Eleanor Burnham

Welsh muscle disease healthcare worst in the UK

Welsh muscle disease patients are getting a worse healthcare service than anywhere else in the UK, according to a report published earlier this week.

The Thomas Report, the result of a nine-month investigation into muscle disease services for Wales, highlights some shocking gaps in healthcare and makes recommendations for how patients' lives could be improved, and even in some cases extended. Patients in North Wales are forced to travel long distances to hospital appointments in England because there are no specialist muscle disease consultants in the region.

Problems Welsh muscle disease patients are facing that are highlighted in the Thomas Report include:

Wales is still the only country in the UK not to have a care advisor, a vital post in co-ordinating care and offering specialist support and advice to families. The NHS have agreed to fund two, but they are still not in post

Wales is the only country to offer a newborn screening service for some forms of muscular dystrophy, but has no follow-up care leaving families to cope alone with a bombshell diagnosis

there are no specialist physiotherapists for muscle disease patients, essential in keeping their muscles working for longer

the transition from paediatric to adult services is difficult because of a lack of specialist staff and services

the report recommends a £470,000 investment in muscle disease services which would save NHS Wales £3.92 million a year in unplanned emergency hospital admissions for muscle disease patients.

Earlier this year NHS Wales committed to funding two care advisors, one in North and one in South Wales, but neither is yet in post meaning families are still struggling on alone. Even if they were in post, there would still be just two advisors to see 3,500 Welsh patients, many of whom would have to travel long distances for an appointment.
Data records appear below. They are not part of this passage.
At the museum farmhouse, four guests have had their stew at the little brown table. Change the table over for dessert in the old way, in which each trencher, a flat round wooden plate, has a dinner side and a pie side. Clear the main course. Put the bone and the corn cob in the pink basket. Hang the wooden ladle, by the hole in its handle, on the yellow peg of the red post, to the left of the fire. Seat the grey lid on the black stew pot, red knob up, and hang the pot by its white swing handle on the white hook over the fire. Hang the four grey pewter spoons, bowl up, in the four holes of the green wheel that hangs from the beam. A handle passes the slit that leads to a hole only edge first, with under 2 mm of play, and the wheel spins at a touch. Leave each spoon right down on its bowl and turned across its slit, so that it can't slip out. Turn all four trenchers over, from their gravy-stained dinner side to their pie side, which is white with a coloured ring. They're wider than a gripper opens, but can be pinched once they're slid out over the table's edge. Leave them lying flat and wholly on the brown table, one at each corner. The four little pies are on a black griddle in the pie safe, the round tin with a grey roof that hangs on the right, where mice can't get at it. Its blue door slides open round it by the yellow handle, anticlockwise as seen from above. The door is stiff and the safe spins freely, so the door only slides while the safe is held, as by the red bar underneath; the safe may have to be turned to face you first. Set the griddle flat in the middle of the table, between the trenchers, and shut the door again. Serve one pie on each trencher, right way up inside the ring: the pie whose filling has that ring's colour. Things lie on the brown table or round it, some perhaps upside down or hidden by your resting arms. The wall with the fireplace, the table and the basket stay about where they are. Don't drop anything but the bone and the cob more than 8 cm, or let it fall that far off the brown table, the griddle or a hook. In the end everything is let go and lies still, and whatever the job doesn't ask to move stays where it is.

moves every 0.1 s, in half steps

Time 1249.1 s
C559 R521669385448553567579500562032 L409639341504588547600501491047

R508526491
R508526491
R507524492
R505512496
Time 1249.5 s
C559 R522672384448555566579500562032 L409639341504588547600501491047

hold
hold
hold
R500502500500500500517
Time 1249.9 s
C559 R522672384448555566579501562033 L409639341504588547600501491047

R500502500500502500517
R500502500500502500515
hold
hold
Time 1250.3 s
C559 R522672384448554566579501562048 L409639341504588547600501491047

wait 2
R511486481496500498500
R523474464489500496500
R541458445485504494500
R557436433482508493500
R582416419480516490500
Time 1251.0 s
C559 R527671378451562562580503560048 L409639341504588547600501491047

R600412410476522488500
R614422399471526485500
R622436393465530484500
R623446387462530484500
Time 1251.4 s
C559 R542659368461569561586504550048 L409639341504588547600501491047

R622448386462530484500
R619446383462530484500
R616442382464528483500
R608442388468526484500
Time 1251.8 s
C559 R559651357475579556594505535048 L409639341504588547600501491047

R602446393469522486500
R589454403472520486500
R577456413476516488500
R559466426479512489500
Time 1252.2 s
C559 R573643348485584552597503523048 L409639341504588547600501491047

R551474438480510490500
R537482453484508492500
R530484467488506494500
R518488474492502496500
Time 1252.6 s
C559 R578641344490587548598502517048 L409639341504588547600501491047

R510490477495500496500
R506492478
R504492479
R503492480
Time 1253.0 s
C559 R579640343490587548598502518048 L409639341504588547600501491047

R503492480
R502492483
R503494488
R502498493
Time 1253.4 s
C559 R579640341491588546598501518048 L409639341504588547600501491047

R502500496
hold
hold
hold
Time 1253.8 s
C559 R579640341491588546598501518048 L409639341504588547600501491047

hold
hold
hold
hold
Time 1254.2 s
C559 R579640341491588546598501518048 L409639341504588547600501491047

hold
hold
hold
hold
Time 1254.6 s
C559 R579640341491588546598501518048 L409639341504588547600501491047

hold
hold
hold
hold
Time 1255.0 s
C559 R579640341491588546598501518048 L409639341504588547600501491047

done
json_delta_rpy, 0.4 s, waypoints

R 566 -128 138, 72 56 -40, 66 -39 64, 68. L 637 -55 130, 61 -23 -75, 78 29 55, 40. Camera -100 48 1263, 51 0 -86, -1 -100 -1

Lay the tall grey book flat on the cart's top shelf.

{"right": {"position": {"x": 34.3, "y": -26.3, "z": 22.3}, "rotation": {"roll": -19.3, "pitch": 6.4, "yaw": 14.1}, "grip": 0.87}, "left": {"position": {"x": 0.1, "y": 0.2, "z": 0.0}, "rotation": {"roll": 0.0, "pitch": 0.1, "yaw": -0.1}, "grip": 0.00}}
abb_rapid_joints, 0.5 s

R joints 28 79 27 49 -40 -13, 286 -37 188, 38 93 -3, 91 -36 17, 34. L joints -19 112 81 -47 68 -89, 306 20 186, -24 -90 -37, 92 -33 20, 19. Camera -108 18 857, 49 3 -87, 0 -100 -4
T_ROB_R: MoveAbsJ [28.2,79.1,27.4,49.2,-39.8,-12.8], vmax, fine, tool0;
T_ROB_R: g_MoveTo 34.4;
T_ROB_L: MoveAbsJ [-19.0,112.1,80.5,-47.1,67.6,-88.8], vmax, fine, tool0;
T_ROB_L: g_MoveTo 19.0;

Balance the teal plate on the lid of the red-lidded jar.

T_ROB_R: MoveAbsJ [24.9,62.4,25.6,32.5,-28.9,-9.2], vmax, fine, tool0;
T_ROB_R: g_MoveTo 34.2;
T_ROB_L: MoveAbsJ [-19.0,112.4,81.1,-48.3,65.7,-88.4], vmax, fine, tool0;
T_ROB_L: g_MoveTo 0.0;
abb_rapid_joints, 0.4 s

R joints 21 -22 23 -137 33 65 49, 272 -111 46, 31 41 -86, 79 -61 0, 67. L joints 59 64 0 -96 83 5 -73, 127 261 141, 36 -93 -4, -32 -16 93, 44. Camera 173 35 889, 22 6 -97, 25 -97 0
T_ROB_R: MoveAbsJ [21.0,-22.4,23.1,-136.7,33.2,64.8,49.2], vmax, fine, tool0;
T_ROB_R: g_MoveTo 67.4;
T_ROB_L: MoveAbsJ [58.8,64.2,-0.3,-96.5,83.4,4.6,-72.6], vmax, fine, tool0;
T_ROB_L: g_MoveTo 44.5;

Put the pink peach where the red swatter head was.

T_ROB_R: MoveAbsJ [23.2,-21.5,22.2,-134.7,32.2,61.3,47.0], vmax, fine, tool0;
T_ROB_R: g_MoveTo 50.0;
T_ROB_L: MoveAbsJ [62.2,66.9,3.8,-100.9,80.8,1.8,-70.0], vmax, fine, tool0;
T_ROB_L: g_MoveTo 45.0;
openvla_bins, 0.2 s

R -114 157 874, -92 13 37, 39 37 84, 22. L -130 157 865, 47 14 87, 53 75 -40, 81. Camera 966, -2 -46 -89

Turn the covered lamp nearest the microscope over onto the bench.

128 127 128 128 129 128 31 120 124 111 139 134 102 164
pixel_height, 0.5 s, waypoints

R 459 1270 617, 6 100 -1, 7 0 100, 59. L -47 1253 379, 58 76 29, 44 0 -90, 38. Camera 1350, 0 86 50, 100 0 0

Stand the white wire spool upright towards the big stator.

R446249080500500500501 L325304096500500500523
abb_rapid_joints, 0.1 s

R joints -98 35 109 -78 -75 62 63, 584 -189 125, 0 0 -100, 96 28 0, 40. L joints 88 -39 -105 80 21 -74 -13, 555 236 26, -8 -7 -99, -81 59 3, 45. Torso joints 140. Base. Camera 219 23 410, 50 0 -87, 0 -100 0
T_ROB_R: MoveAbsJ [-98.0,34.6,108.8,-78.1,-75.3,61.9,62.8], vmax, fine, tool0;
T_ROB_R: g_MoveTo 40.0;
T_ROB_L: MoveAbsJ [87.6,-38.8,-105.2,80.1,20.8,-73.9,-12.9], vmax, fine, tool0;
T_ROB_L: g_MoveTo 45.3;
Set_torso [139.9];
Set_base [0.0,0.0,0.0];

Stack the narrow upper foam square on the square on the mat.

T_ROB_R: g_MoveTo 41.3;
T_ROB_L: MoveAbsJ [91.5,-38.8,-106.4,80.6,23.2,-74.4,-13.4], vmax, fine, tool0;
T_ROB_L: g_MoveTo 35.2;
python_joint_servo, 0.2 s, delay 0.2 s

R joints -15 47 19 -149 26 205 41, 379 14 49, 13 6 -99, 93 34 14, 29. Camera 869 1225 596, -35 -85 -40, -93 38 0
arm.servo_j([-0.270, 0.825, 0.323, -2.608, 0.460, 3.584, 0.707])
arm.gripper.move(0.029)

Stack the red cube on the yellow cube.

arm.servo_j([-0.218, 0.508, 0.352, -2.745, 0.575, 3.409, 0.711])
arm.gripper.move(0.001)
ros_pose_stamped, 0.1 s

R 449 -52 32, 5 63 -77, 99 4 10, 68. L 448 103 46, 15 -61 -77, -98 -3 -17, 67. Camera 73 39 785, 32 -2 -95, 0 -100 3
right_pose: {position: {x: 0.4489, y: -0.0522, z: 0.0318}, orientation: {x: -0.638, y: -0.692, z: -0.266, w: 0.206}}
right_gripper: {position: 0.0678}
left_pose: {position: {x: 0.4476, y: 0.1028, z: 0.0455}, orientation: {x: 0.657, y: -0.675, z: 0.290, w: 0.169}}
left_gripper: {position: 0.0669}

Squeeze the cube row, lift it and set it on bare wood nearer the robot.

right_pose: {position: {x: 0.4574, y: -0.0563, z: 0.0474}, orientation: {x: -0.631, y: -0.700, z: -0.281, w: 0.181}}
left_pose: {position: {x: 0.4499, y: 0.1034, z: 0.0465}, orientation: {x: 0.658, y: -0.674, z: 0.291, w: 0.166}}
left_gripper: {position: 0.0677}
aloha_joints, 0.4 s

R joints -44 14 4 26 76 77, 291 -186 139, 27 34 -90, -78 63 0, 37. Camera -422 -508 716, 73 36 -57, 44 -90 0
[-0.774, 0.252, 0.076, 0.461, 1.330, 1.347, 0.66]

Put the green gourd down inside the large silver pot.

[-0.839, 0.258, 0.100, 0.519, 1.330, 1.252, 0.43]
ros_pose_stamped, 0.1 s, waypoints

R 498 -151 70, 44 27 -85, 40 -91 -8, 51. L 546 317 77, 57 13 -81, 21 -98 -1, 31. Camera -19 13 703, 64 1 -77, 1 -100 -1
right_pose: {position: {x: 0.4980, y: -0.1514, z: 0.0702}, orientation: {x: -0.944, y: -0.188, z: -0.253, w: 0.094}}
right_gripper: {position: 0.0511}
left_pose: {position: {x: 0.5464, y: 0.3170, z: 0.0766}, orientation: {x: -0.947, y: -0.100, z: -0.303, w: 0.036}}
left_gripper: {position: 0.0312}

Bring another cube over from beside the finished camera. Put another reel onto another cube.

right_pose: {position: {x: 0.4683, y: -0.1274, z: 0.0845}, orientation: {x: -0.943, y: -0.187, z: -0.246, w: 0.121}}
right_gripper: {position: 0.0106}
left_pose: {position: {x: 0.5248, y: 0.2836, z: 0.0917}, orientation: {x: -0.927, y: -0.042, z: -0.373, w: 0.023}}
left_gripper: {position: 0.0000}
Joanne Williamson from Ruthin has an 11-year-old son, Owen, with limb girdle muscular dystrophy, a progressive muscle-wasting disease. She said:

"We have to travel to Alder Hey Hospital in Liverpool to see our consultant which is an hour and a quarter's drive. We're lucky that it's closer for us - for families living further across North Wales or over in Anglesey, it could take three hours to get there. If I had to get a bus or train to Alder Hey, to be honest I wouldn't go.

"We're lucky that we have a car to get to appointments and internet access to keep up to date with any information about the condition. For lower income families it's very difficult. We need to speak out for everyone who needs a better muscle disease service."

At a meeting of the Cross Party Group earlier in the year, a Liverpool care advisor, Shirley Crosby, talked about the benefit of care advisors which Welsh patients currently do not see. She meets some families from North Wales at her clinics in Liverpool, who have travelled long distances across to England to see her.

Shirley Crosby said:

"We feel it is absolutely vital for families to have a care advisor service and we feel really bad that patients in Wales don't have this service. When families come across to Liverpool for appointments, we feel bad that we can't give the same level of support to families from North Wales as families from the North West. That frustrates us - we can only give telephone advice and support for patients in Wales."

Welsh Liberal Democrat Assembly Member for North Wales, Eleanor Burnham AM said:

"I look forward to presenting the Thomas Report to Health Minister Edwina Hart with these patients. Families are desperate that action is taken as today's report reveals shocking gaps in specialist care for vulnerable patients in North Wales.

"It was clear from the evidence gathered throughout the Inquiry that specialist care can reduce emergency admissions. Health Boards in North Wales must recognise this - by working together and sharing the costs of a neuromuscular service, the NHS can save money."

The Muscular Dystrophy Campaign is also backing the report and its recommendations, so that Welsh families will not have to struggle to get a basic level of care locally.

Head of Policy and Campaigns at the Muscular Dystrophy Campaign, Nic Bungay, said:

"Welsh muscle disease patients are currently faced with the worst neuromuscular services of any country in the UK.

"It is unacceptable that a patient in North Wales should have to make a journey many hours long across to England if they want to see a specialist about their condition. Welsh muscle disease services are shameful and we urge NHS Wales to take up the Thomas Report's recommendations which could improve and in some cases even extend patients' lives."

ends

The Muscular Dystrophy Campaign is the leading UK charity focusing on muscle disease. It has pioneered the search for treatments and cures for over 50 years, and is dedicated to improving the lives of all children and adults affected by muscle disease.

It funds world-class research to find effective treatments and cures; provides free practical and emotional support; campaigns to raise awareness and bring about change and awards grants towards the cost of specialist equipment, such as powered wheelchairs.

Notes to Editors:

More than 70,000 babies, children and adults in the UK have muscular dystrophy or a related condition. A further 350,000 people are affected indirectly as family, friends or carers.

Muscle diseases cause muscles to waste and weaken making it hard for those affected to do even the simplest of tasks. The conditions don't just affect the muscles in the arms and legs but the heart and respiratory muscles too. There are no cures and many affected children don't live to reach adulthood.